The coronavirus dominated higher education headlines this year. But it wasn't the only topic we covered. We took a spin through our archives to spotlight a dozen stories that dig deep into some of the biggest trends at play over the last 12 months.
Amazon Web Services has been helping dozens of four-year colleges create cloud computing curriculum. While the relationships have raised questions about academic freedom, one thing is apparent: The colleges and AWS need each other. Read the full story: Why 4-year colleges are tapping Amazon to help deliver cloud computing degrees.
Think you can prevent students from hooking up during a pandemic? Think again, behavioral experts say. We asked them how colleges can increase the odds students will follow COVID-19 safety measures at a time in their lives when they may be compelled otherwise. Read the full story: Sex, masks and parties: Can colleges actually change student behavior?
Our team spent some late nights over a spreadsheet to figure out which colleges received loans through the Paycheck Protection Program. In addition to small and midsize colleges, auxiliary groups associated with large universities also got support. Read the full story: How colleges fared in the Paycheck Protection Program.

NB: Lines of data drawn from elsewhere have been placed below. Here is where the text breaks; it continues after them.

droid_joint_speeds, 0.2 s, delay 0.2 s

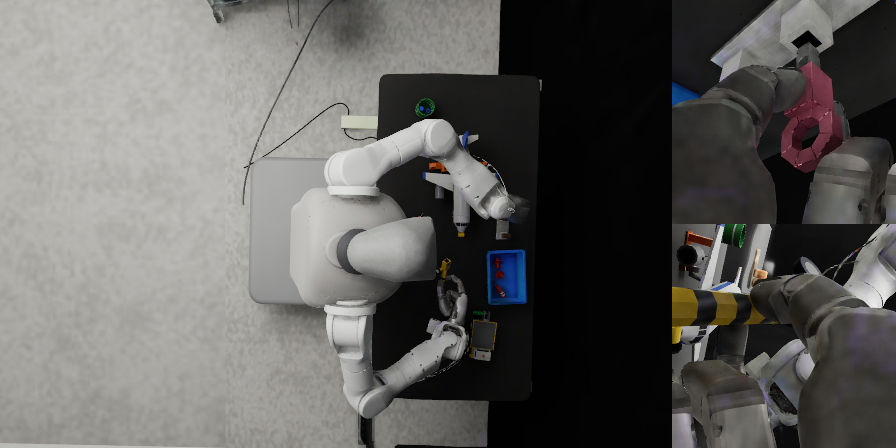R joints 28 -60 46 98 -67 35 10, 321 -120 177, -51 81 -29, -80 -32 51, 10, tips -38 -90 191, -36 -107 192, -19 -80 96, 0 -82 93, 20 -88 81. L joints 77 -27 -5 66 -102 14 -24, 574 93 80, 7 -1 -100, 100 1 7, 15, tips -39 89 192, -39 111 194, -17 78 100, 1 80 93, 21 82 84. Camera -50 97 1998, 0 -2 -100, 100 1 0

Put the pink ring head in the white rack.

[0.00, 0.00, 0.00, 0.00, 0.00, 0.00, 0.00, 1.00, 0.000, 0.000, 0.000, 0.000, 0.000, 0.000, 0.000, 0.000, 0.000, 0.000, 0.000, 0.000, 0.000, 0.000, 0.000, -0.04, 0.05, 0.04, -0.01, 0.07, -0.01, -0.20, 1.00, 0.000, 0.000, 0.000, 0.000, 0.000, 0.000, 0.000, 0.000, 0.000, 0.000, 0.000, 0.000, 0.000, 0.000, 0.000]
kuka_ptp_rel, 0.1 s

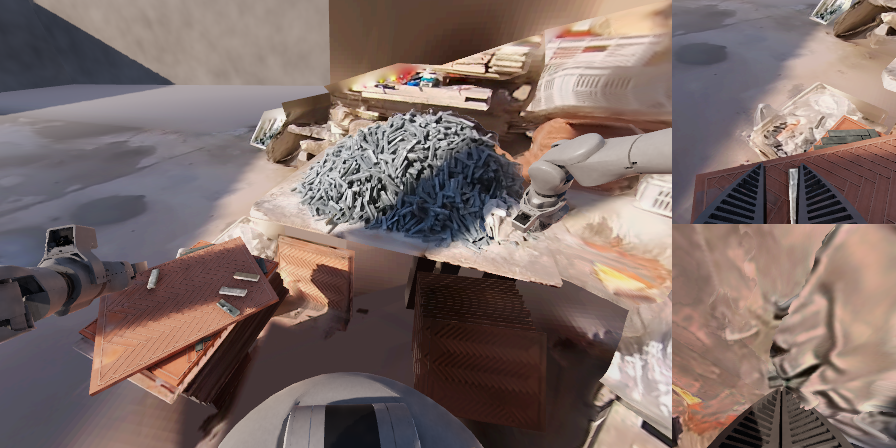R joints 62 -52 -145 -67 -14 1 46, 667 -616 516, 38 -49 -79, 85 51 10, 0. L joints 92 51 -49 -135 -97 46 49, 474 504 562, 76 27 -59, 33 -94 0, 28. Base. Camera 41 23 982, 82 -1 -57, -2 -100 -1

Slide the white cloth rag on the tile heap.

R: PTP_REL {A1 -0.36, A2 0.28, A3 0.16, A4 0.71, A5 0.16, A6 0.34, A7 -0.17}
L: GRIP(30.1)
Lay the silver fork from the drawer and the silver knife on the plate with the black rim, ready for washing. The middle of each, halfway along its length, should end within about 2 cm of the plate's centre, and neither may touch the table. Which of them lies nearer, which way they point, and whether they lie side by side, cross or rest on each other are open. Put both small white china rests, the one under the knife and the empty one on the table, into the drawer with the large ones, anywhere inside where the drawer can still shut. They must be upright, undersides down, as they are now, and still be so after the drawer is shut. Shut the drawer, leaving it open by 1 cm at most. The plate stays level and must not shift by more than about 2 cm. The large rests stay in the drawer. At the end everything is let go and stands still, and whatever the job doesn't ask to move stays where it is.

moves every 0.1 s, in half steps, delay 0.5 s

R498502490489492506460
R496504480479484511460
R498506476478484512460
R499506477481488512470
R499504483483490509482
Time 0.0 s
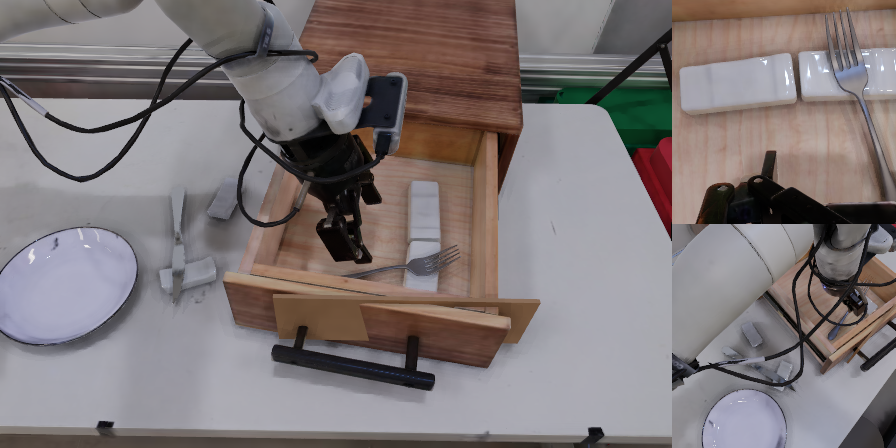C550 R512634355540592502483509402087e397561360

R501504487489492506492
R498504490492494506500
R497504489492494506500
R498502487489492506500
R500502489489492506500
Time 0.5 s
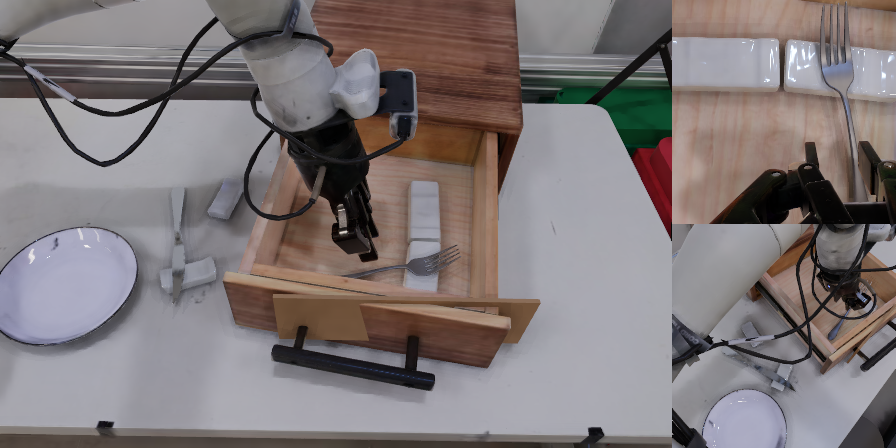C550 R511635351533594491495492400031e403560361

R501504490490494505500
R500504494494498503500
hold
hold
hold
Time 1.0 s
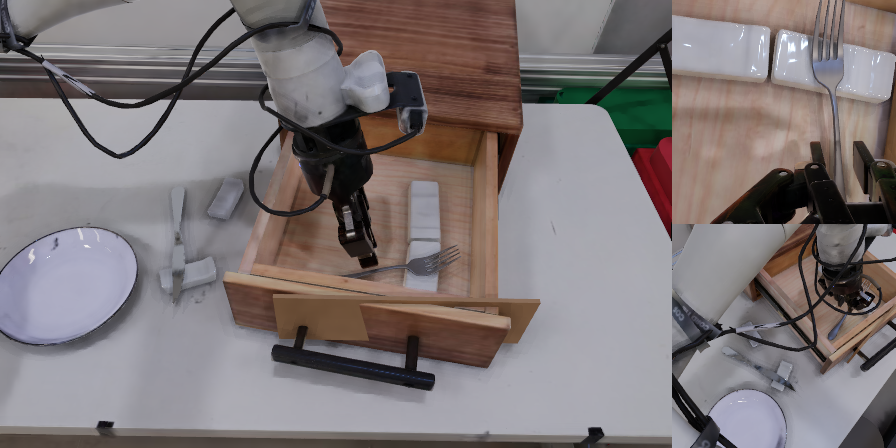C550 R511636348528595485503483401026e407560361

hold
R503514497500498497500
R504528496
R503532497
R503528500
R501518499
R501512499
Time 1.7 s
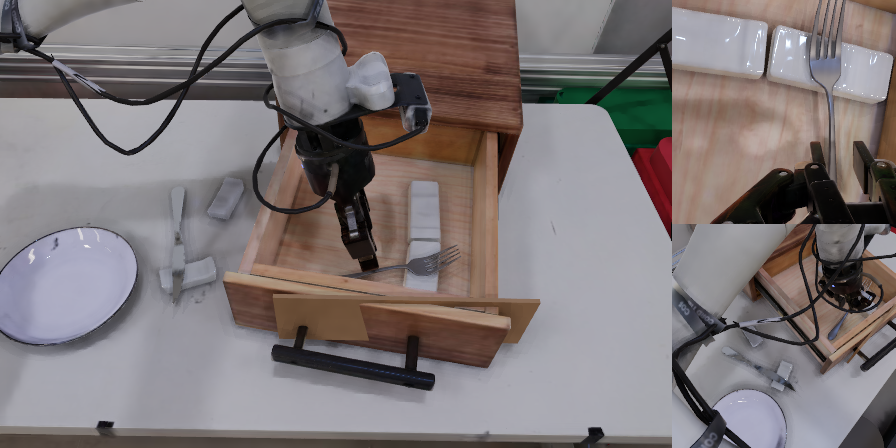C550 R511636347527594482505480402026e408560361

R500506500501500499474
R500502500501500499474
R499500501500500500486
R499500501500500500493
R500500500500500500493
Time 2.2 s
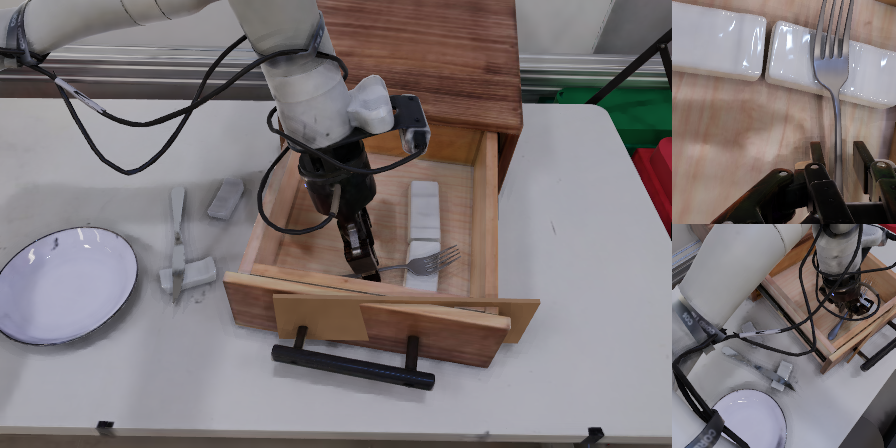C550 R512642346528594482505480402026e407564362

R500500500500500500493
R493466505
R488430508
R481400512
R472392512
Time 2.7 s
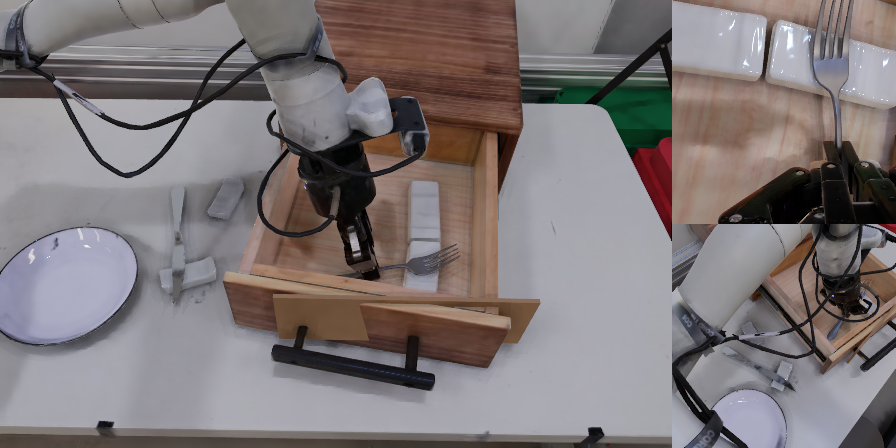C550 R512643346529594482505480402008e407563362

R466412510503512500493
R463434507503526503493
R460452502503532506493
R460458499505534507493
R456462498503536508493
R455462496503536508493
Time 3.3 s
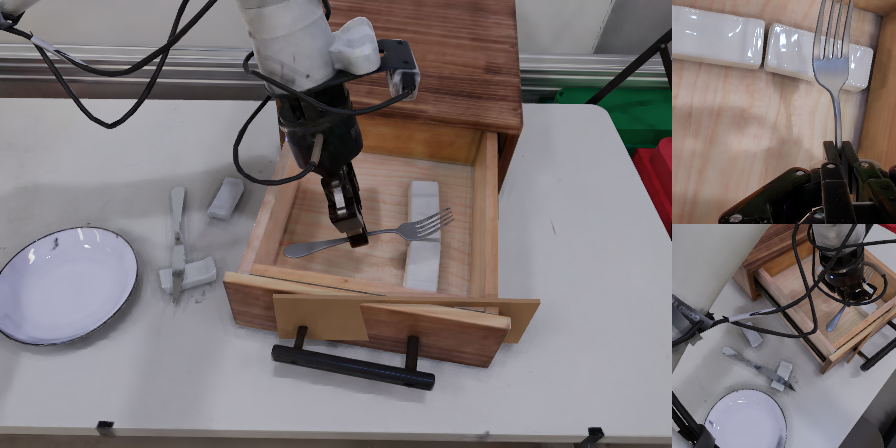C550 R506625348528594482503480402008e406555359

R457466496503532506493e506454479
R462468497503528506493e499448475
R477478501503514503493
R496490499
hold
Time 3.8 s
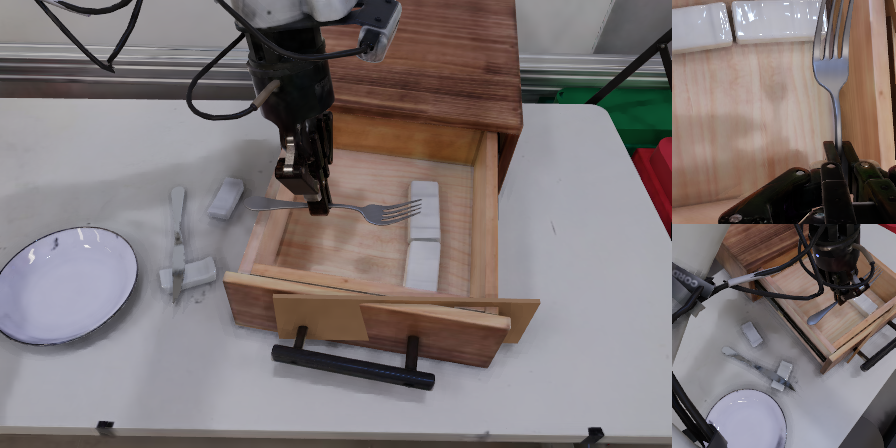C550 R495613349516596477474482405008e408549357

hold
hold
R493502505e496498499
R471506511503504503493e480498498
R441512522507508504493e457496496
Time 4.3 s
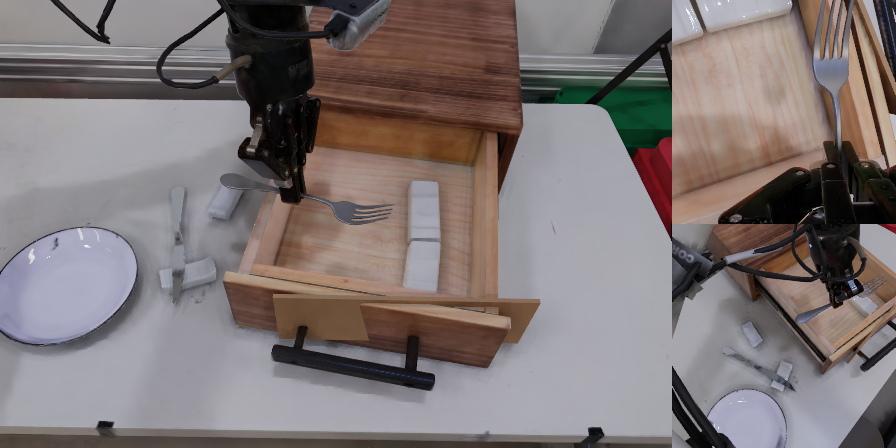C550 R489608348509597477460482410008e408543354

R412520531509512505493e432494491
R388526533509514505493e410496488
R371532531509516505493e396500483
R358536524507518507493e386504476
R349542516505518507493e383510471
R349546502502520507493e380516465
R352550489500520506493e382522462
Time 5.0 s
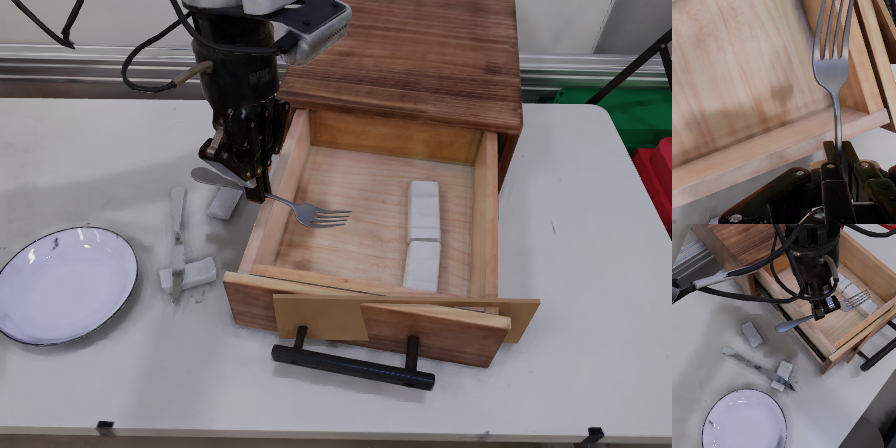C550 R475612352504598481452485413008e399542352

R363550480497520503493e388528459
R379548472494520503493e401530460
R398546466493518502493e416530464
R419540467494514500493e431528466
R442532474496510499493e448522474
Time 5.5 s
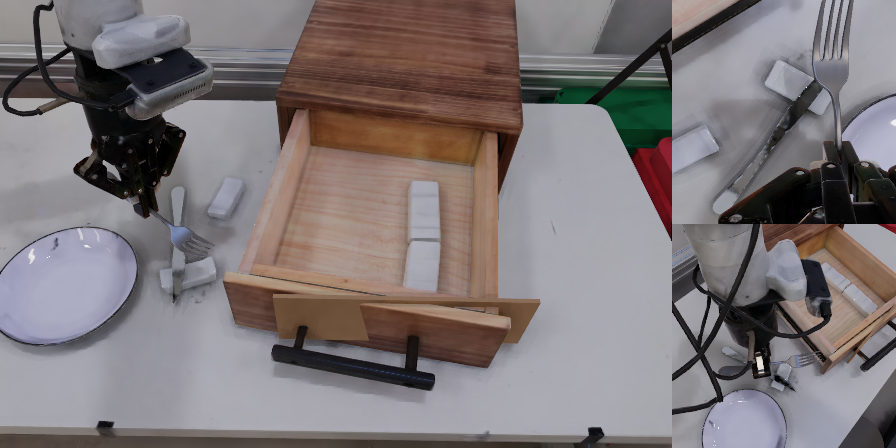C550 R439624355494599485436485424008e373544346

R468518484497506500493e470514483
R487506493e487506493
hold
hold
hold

Reporter Natalie Schwartz headed to Texas to learn more about how community colleges are innovating to improve student outcomes and prepare learners for the local workforce. She visited South Texas College, which leads the state in dual enrollment, to see what other colleges can learn from its approach to preparing students for work or college-level study in fields where jobs in the region are plentiful. Read the full story: A visit to the community college leading Texas in dual enrollment.
An uptick in announcements from colleges saying they were working with online program managers to offer virtual degrees inspired a deeper look into how the pandemic was affecting those companies' business. Although experts agree OPMs will play a bigger role in bringing programs online, they disagree about the shape those relationships will take. Read the full story: Colleges look to OPMs as pandemic intensifies shift online.
As colleges temporarily dropped the SAT and ACT in droves, and the University of California System took bigger steps to shed the exams, Reporter Jeremy Bauer-Wolf asked whether the situation would quash the tests for good. What did he learn? Schools may continue to forgo the exams, but the ties between colleges and their makers will be difficult to cut for good. Read the full story: Is this the end for college admissions tests?
Traditional-age students are heading to all-online universities in larger numbers, accounting for small but significant pockets of growth in their enrollment, Schwartz found in a review of their enrollment data. She looked into what's driving the younger crowd to the likes of Western Governors and Southern New Hampshire universities. Read the full story: Online colleges are gaining traction with younger students.
The U.S. Department of Education has been emphasizing mediation to resolve sexual violence cases in an effort to clear a backlog of discrimination complaints, Bauer-Wolf reported earlier this year. But the process has downsides for students and institutions. Read more: The Ed Dept is leaning on mediation to clear backlog of sexual violence cases, sources say.
We also delved into several state- and school-specific issues:
The leaders of Vermont's liberal arts colleges pushed back on concerns that more schools in the state would close.
Coronavirus outbreaks soon after the University of North Carolina at Chapel Hill started classes this fall highlighted shortcomings in its reopening plan.
The sale of the for-profit Ashford University to Arizona's flagship touched a nerve, manifesting broader concerns about shared governance and how much power an OPM should have.